Problem with Repeat
xanatos opened this issue · comments
I'm trying to create an importer for the unicode NameList.txt (http://www.unicode.org/Public/UNIDATA/NamesList.html the grammar and https://www.unicode.org/Public/UCD/latest/ucd/NamesList.txt the data). I've been able to do it using your peg 2.0.0 library but there are two bugs in your library/features I didn't comprehend that I had to work around.
The Repeat() extension method seems to "eat" a character even when it fails (it doesn't backtrack).

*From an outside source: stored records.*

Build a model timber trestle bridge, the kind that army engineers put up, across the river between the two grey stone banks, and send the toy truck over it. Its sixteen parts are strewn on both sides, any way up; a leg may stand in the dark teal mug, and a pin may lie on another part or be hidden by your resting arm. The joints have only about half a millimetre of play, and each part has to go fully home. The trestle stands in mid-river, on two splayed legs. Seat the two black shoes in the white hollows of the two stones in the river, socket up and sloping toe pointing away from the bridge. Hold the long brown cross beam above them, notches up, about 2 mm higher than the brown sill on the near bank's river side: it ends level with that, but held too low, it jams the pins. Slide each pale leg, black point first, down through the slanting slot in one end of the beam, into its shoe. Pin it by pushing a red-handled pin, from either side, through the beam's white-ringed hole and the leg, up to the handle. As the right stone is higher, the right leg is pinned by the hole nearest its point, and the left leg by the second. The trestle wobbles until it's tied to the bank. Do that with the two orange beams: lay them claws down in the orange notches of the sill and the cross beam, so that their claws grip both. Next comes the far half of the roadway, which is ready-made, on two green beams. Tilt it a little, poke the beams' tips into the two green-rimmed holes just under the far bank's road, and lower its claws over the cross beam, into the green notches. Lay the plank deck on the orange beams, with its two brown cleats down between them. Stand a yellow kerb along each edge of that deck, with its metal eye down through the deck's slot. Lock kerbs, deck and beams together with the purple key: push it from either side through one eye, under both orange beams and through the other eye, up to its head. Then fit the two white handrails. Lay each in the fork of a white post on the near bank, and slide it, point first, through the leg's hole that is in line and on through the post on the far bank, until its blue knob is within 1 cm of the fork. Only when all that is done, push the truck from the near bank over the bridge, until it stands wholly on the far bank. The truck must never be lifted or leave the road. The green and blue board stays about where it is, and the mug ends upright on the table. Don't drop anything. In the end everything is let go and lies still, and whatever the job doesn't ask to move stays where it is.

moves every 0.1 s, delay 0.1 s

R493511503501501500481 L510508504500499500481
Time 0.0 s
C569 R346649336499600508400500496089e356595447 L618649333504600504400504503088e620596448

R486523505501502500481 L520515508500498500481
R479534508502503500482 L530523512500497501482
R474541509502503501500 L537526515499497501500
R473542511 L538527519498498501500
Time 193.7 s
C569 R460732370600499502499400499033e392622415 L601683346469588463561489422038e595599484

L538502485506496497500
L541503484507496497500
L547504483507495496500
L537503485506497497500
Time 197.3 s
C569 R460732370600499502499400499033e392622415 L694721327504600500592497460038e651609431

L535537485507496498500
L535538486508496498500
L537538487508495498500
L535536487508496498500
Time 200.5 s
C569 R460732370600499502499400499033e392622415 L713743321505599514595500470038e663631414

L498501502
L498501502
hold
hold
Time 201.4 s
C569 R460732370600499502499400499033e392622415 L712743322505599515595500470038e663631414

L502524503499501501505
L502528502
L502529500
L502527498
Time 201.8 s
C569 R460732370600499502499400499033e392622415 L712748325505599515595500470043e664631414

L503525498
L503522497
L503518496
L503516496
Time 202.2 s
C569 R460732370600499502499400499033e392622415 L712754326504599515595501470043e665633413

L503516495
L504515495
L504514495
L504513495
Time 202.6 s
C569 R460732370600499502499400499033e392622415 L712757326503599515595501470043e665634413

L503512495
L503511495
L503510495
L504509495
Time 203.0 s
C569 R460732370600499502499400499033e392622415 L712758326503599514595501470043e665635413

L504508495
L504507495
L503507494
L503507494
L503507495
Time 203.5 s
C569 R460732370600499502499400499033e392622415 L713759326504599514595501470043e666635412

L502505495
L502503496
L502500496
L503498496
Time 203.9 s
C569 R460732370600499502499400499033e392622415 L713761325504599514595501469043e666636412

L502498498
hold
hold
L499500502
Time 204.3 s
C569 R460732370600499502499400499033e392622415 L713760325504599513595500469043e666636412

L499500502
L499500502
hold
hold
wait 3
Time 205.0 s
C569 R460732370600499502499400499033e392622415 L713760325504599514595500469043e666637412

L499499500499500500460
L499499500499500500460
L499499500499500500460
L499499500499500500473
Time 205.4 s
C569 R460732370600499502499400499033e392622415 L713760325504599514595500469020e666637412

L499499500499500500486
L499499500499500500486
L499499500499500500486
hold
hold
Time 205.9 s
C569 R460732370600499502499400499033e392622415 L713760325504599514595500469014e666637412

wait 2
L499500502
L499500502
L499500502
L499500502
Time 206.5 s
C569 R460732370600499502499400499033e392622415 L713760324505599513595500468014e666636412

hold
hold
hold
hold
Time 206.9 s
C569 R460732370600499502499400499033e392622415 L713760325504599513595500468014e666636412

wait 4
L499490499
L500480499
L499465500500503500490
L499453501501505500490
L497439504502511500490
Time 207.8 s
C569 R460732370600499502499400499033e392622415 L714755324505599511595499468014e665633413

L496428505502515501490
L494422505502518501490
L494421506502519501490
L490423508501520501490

Source code: KlcImporter.zip
To reproduce: run the program. It will generate a output.txt . You can compare it with the original NameList.txt (for example with WinMerge) and they should be equal. Now replace
public virtual Expression Char() => X() + X() + X() + X() + ~(X() + ~X());
with
public virtual Expression Char() => X().Repeat(4, 6);
Re-run the program. Now the files are different ("Danish, Norwegian, Swedish, Walloon" becomes "anish, Norwegian, Swedish, Walloon"). A single character is "eaten" in the ExpandLineContainerElement() expression by the Repeat(), and even when it fails it isn't returned to the stream. The sequence should be: EscChar() fails, Char() begins, reads one character, fails, doesn't backtrack the read character (error), String() reads one less character.
P.S. I've added a
static CharacterSet To(this char from, char to, Func<char, bool> predicate)
extension overload . I feel it would be a good addiction to the ones you already implement. It is useful for implementing rules like "<sequence of characters in the range U+0020..U+02FF, except controls>"